Here is the list of sorting algorithms that will be explained:

  • Selection Sort
  • Insertion Sort
  • Bucket Sort
  • Bubble Sort
  • Mergesort
  • Quicksort
  • Heapsort

Selection Sort

It selects the smallest item in the unsorted part of the array, and swap it with the item in the position that is to be filled.

arr = [3,1,12,1,14,2,13]
for i in range(len(arr)):
	min = i
	for j in range(i+1,len(arr)):
		if arr[j] < arr[min]:
			min = j
	arr[i],arr[min] = arr[min],arr[i]

Insertion Sort

It selects one item from the unsorted part of the array at a time and inserts it to the correct place in the sorted part. In the Python code below, it uses a for loop to loop through the item that is being inserted, and uses a while loop inside of it to find the correct place for the inserting item, during which items in the sorted part will be swapped if necessary.

arr = [3,1,12,1,14,2,13]
for i in range(len(arr)):
    j = i-1
    while j > -1 and arr[j] > arr[j+1]:
        arr[j],arr[j+1] = arr[j+1],arr[j]
        j -= 1

Bucket Sort

It first creates an array bucket with its length equals to the largest value of the input array.
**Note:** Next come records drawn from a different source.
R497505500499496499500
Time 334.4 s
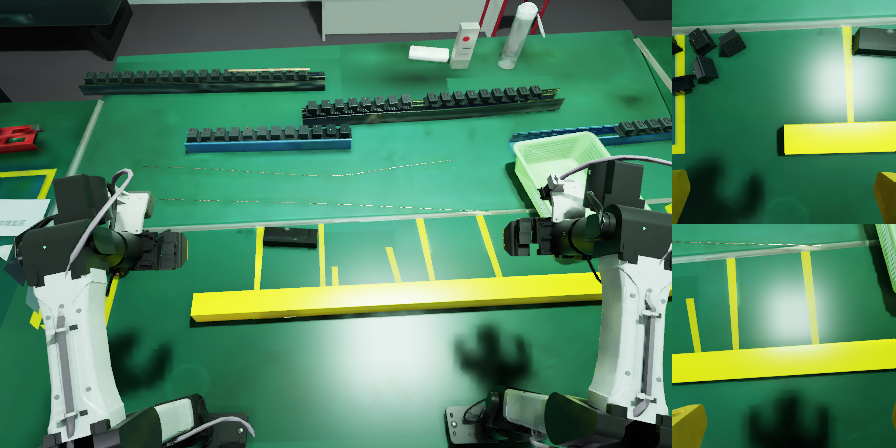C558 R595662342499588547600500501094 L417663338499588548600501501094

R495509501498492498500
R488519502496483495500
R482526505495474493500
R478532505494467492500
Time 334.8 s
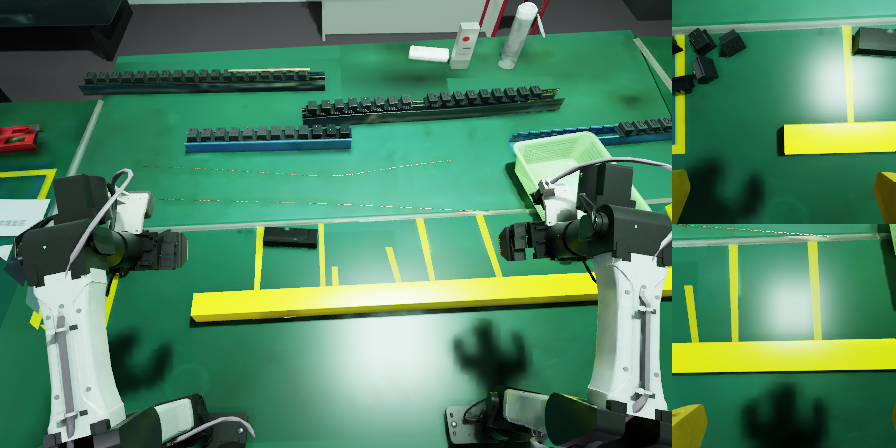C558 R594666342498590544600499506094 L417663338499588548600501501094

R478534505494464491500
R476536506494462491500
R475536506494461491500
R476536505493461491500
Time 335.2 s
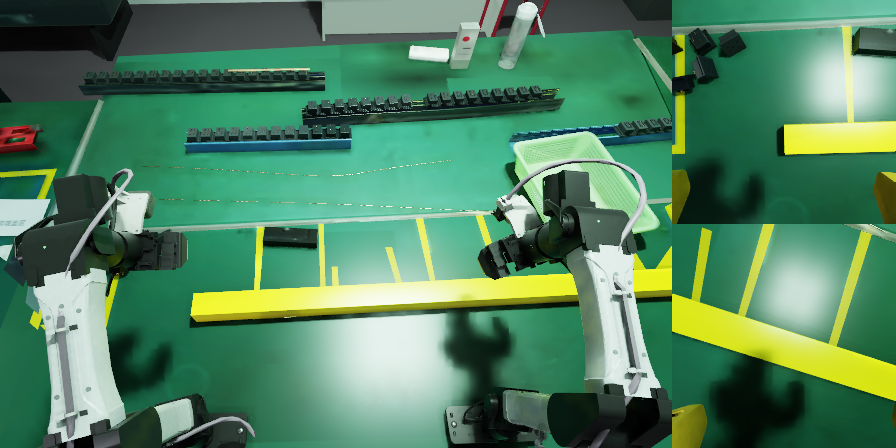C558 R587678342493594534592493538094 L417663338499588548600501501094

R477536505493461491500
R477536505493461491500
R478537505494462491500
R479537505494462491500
Then it goes through the input array and for each element with the value of val, it marked as bucket[val]+=1. Finally, it loops through the bucket and prints the index for val times. Here bucket is literally a bucket to store items with corresponding values. bucket[i]>0 means there are bucket[i] items with value of i.

arr = [3,1,12,1,14,2,13]
bucket = [0] * (max(arr)+1)
for ele in arr:
    bucket[ele] += 1

ret = []
for i,val in enumerate(bucket):
    if val > 0:
        ret += [i] * val

Bubble Sort

It keeps comparing adjacent items, and swap them if necessary. To put it another way, each time it would ‘bubble’ the largest item to the top.

arr=[3,1,12,1,14,2,13]
for i in range(len(arr)-1,-1,-1):
    for j in range(0,i):
        if arr[j] > arr[j+1]:
            arr[j],arr[j+1] = arr[j+1],arr[j]

Mergesort

Mergesort is a typical showcase of divide-and-conquer strategy. It first divides the input into two parts, sorts them individually, and then merge them. To sort the subarray, it divides them again until there’s only one element in it, which could be returned directly. For the merge process, given that the two subarrays are sorted, we could simply compare the first items of each array and pick up the smallest. A more detailed diagram is shown below:

arr = [3,1,12,1,14,2,13]
def mergesort(low=0,high=len(arr)-1):
    if low == high:
        return [arr[low]]
    else:
        mid = (low+high) // 2
        left = mergesort(low,mid)
        right = mergesort(mid+1,high)
        return merge(left,right)

def merge(l1,l2):
    """Summary
    This function merges two sorted arrays
    Args:
        l1 (int): The first sorted array
        l2 (int): The second sorted array
    
    Returns:
        list: Merged array
    """
    i = j = 0
    ret = []
    while i < len(l1) and j < len(l2):
        if l1[i] < l2[j]:
            ret.append(l1[i])
            i += 1
        else:
            ret.append(l2[j])
            j += 1
    if i < len(l1):
        ret += l1[i:]
    if j < len(l2):
        ret += l2[j:]
    return ret

mergesort()

Quicksort

Quicksort

It is another way of divide-and-conquer sorting algorithms. Each time it picks an item as pivot and partitions the array so that smaller items appear to its left and all larger items are on its right by swapping. Then it continuously sorts the left and right subarrays in the same way.

arr = [3,1,12,1,14,2,13]
def partition(low,high):
    """Summary
    This function partitions array[low:high+1] so that items 
    on pivot's left will be smaller than it, items on its right 
    will be larger than it.
    Args:
        low (int): Left boundary of the array to be partitioned
        high (int): Right boundary of the array to be partitioned
    
    Returns:
        int: The index of pivot
    """
    pivot = low
    low += 1
    while low < high:
        while low <= high and arr[low]<=arr[pivot]:
            low += 1
        while low <= high and arr[high] >= arr[pivot]:
            high -= 1
        if low < high:
            arr[low],arr[high] = arr[high],arr[low]
    arr[pivot],arr[high] = arr[high],arr[pivot]
    return high

def quicksort(low=0,high=len(arr)-1):
    if low < high:
        p = partition(low,high)
        quicksort(low,p-1)
        quicksort(p+1,high)

quicksort()

Heapsort

A max heap

What is a heap? A binary heap is a complete binary tree where parent nodes are always smaller or larger than their children. The former one is known as Min Heap and the latter one is known as Max Heap. Notably, a complete binary tree is a binary tree where each level is completely filled except the last level, and all nodes in the last level are as far left as possible (Wikipedia).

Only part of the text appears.